Jenny Hyslop, joined The Bridge in 2019 after making a career change. Prior to joining us she worked for British Gas for around 12 years, starting off in their call centre and working her way up. When Jen realised that she wanted a change of scene, The Bridge were able to support her into a role in tech recruitment. Jen now works across all the UK tech architecture market, placing solutions architects, data architects and more recently moving into transformation work with clients. We spoke to tech recruiter Jen about how teaching digital skills in schools is essential to bridge the tech skills gap and the UK’s digital divide.
How do you find working in tech recruitment and having a young family, do you find it easy to maintain a good work life balance?
Jenny: I do, I think The Bridge were already quite flexible, but I think everyone’s gone more digital since the pandemic. We didn’t have any choice but to work remotely, and I think with being in tech anyway, there was space for us to embrace working from home. It’s proven productive, the platforms that we’ve got, like Zoom, Microsoft teams etc have made it quite easy to engage with clients and candidates and our customers.
It’s your own time management, to be honest, your trust in your organisation and their trust in you. If I know I’m going to pick my kids up at three for half an hour I might have a shorter lunch, for example. Or when I come home, the kids entertain themselves for a while, which allows me to sit down and work. Sometimes I’ll work when they’ve gone to bed. As long as I keep track of what I’m doing I’m able to prioritise the kids when they need me.
Recruitment quite often works better if you can speak to candidates out of hours. A lot of people are working as well, they’re in similar situations to you, trying to balance work and family and life, so if you can be flexible with when and how you get in touch it can really be a benefit.
Would you consider encouraging your children to go into the tech or the recruitment route?
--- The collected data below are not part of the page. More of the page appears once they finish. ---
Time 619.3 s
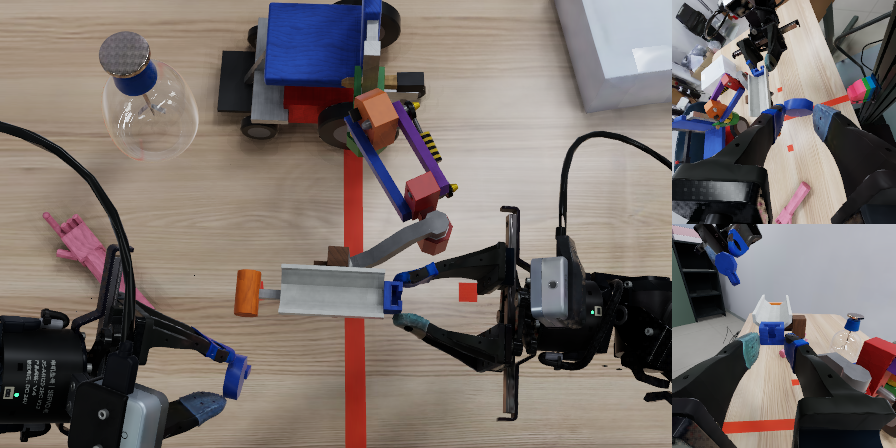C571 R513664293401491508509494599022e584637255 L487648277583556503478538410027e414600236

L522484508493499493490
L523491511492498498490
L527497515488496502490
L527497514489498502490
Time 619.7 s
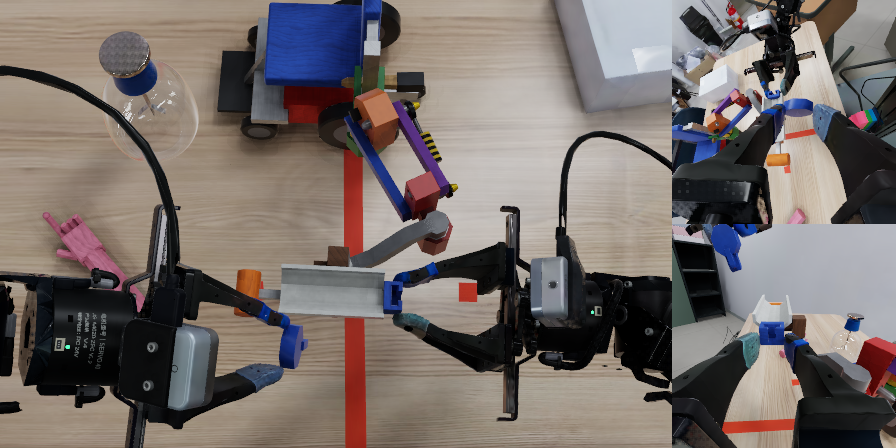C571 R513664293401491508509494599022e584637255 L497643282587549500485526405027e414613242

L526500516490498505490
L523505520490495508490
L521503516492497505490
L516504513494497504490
Jenny: At the minute my eldest wants to create a game for PlayStation, which is tech. There’s a shortage in skilled areas, we struggle for DevOps or developers.
Teaching children from a young age that we’re stepping into more of a digital environment is going to be crucial in addressing those skills shortage. My eight-year-old came home and his homework was the build a game on Scratch, which is a coding platform for children and schools. It was like a breath of fresh air. I think it’s good that schools are introducing tech skills at such a young age, because I never had that when I was growing up. We had IT, but it was all about learning how to use an Excel spreadsheet and which pretty boring compared to ‘Let’s make our own game on scratch’
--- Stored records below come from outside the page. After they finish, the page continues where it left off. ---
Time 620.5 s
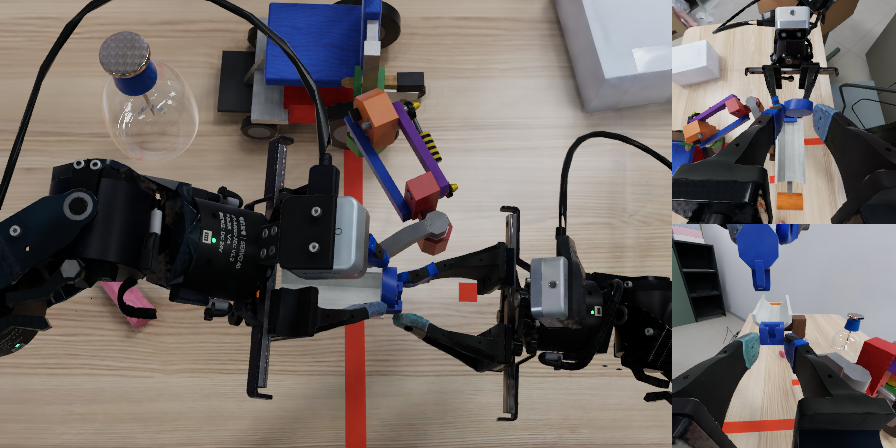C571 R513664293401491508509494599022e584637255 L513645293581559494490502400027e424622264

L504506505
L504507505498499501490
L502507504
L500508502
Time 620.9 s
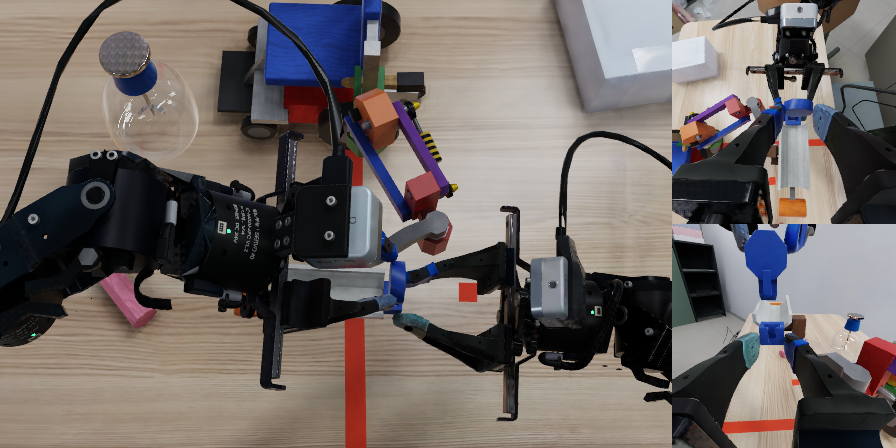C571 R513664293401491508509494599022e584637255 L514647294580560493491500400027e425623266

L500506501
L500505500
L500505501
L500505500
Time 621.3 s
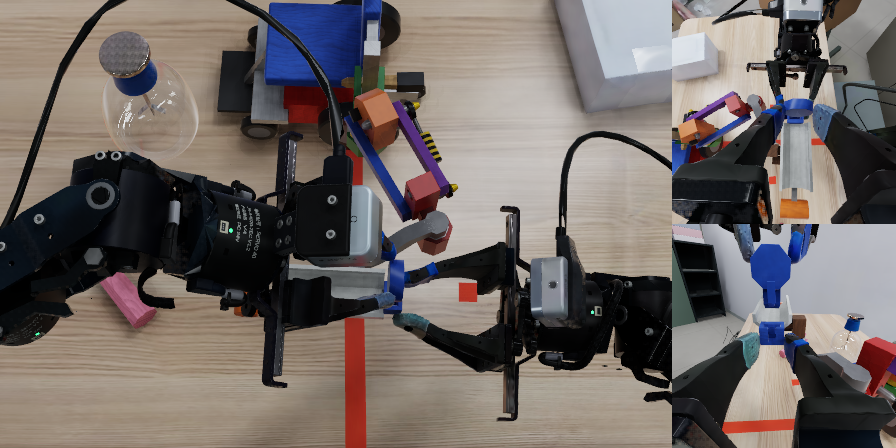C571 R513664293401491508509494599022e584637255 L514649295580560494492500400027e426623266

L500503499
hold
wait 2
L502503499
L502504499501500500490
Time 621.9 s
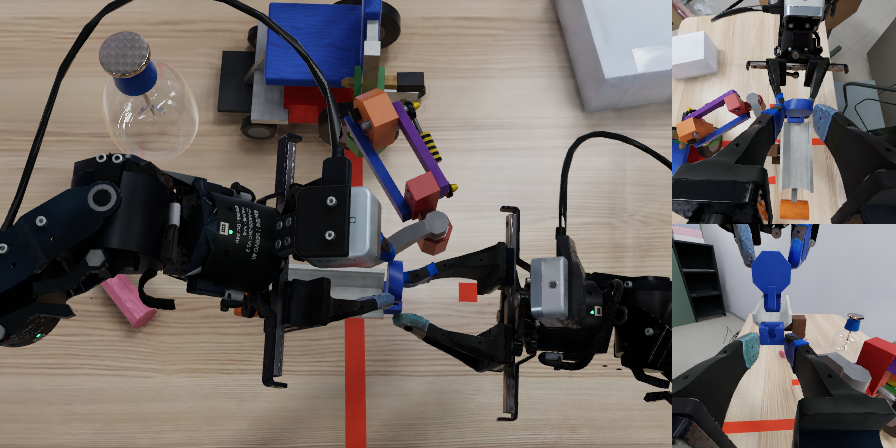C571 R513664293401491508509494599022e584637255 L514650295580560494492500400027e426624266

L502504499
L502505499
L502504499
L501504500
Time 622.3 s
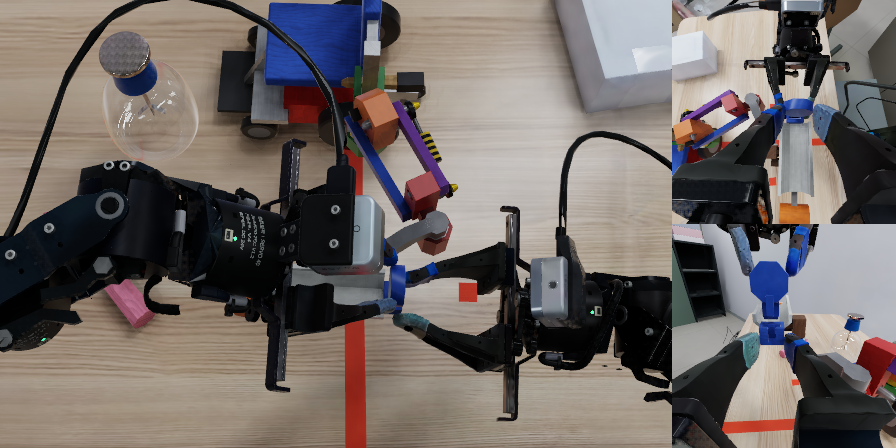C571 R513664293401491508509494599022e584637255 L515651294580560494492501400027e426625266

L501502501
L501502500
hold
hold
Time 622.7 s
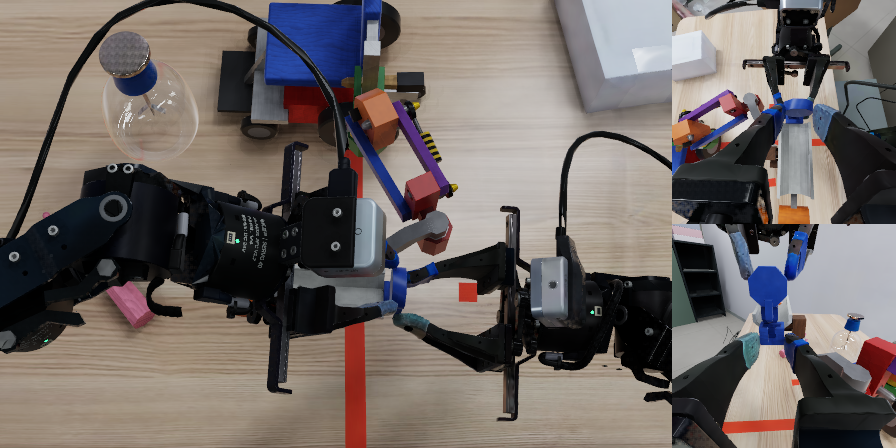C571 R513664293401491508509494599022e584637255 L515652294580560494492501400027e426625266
I think schools are doing a great job at lifting the lid and showing children that there’s a person behind the scenes that’s created their favourite game and that is something that they could do as a job in future.
In Leeds, there’s over 45,000 households that don’t have access to Wi-Fi and many across the city are starting to feel isolated due to their lack of digital skills. What are your thoughts on the digital divide the impact on the tech industry?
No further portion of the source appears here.